And yet he was powerless to resist. When he
wasn’t looking at her, he could convince himself that he was going
in with his eyes wide open this time. But when he looked into those
eyes he felt as if he’d tumbled headlong into a trance state, and
that he’d be her willing slave for the rest of his life if she so
much as asked it.

The effect she had on him reminded Adam
sharply of the descriptions of fairies in that newly translated
Celtic text, and countless others. The enchantments they could
place on the man of their choice. The way he’d waste away from
sheer unfulfilled longing. A passage of John Keats came to mind.
Adam tried to shake it away.

Ridiculous!

And yet he heard the words echoing in his
mind.

I met a Lady in the Meads Full beautiful, a
faery’s child, Her hair was long, her foot was light And her eyes
were wild. I set her on my pacing steed And nothing else saw all
day long, For sidelong would she bend and sing A faery’s song.

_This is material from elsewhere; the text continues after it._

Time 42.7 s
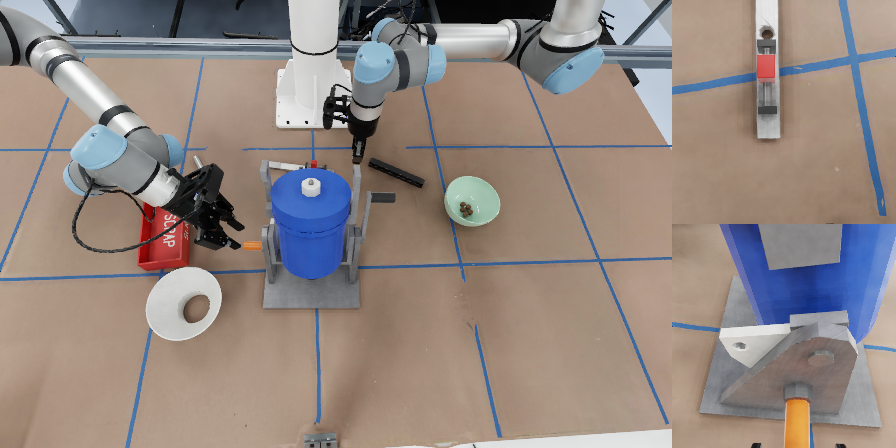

She found me roots of relish sweet, And honey
wild, and manna dew, And sure in language strange she said

“I love thee true.”

And there I shut her wild wild eyes,

With kisses four.

“La belle dame sans merci

Thee hath in thrall!”

She came toward him, touched his shoulder,
and he jerked at the erotic impulse that hissed through him,
shaking the verse from his mind. He’d never thought of his shoulder
as an erogenous zone before.

“Adam?”

“Yes?”

Stop looking into her eyes. It’s that simple,
just don’t look at her and you’ll be fine.

“Did you hear me?” she asked in a voice like
silk. “I said I’d like to come with you.”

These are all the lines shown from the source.